Mark Addy as Harry and Johnny Flynn as Mooney (Photo by Ahron R. Foster)
Was the last hanged man truly innocent and is this menacing Mooney the real killer?  Where’s daughter Shirley gone?

Act 2 opens with Syd fanning the flames of fear. The police are called in when Shirley does not return, and the young reporter Harry had treated so rudely in the first act comes in to assist in finding the girl.  In return for a newspaper story about Shirley, he gets all those numbers he wanted. Connections, relationships, false or misleading, confuse us all as the tension mounts with everyone wondering where’s Shirley?  Mooney returns and …. No, I cannot tell you that.  Suffice to say that all the stops are pulled out in Act 2, with another rope, another noose, lightning (courtesy Joshua Carr, lighting designer), thunder, and another hanging question.

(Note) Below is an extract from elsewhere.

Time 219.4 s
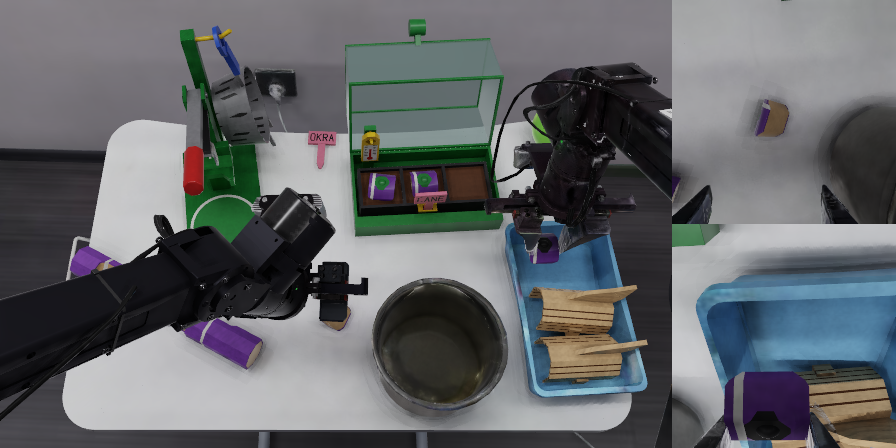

Hangmen is oddly lacking in blood (my first McDonagh was The Lieutenant of Inishman, which was the bloodiest play I’d ever seen) and may not be McDonagh’s best, but this mystery thriller is a roller coaster ride of a good evening in the theatre.

~ Molly Matera, signing off to watch In Bruges.

Molly is Musing .... a 2018 update


2018 has been a tough year for Molly so far.  January brought a death, as January is wont to do.  My eldest cousin — firstborn of my generation as well as first to die.  He comes to mind frequently.  There is always much to talk to him about.  Maybe he’s listening somewhere, but we’ll never know until it’s too late to blog about.  My personal fantasy is that he has joined family members who preceded him to a golf course somewhere (at least two foursomes hovering about), from which exercise they return “home” where my Nana is eager to feed them.  It’s a choice.

Update on Cats:  Millie lost a few teeth to the dentist, but otherwise my little three-some is well. 
Wilbur
 
Chick and Millie watching ....

Little Grey

Little Grey escaped her former captor and insists on living free so long as I feed her twice a day.  She claimed my garden and chased away a big black cat in the warm weather, but they are now buddies, sharing food and lodgings.  Of late there’s a third DSH daily, and an occasional visit from a mixed breed who appears to be part Siamese.  Later in the evening there had been an opossum, but most recently there are two young raccoons.  The opossum always walked or ran off in a different direction from the cats, but the raccoons seem to be sharing the same squat as Little Grey and her feline friends.  What next, this human wonders.  The animals are all getting along fine.  Humans, on the other hand….

2018 is not fun. And I’m not even thinking about politics!  Perhaps it’s because Spring refuses to actually Spring but rather hide away from these chilly days.  
 
barely budding


My job, which is a very good job, is nonetheless trying to kill me.  I keep trying to get rid of things at home so that my “heirs” will only inherit good things, not clutter.  I’ve barely written a word since my last post here in early March, until last night when I went to my local for a couple pints.  Thus inspired, I scribbled based on barely legible scratches and kept going from memory of the theatre I’ve seen this year.  Little by little, bit by bit, I’ll post Molly’s musings on those.

~ Molly Matera, signing off to talk theatre.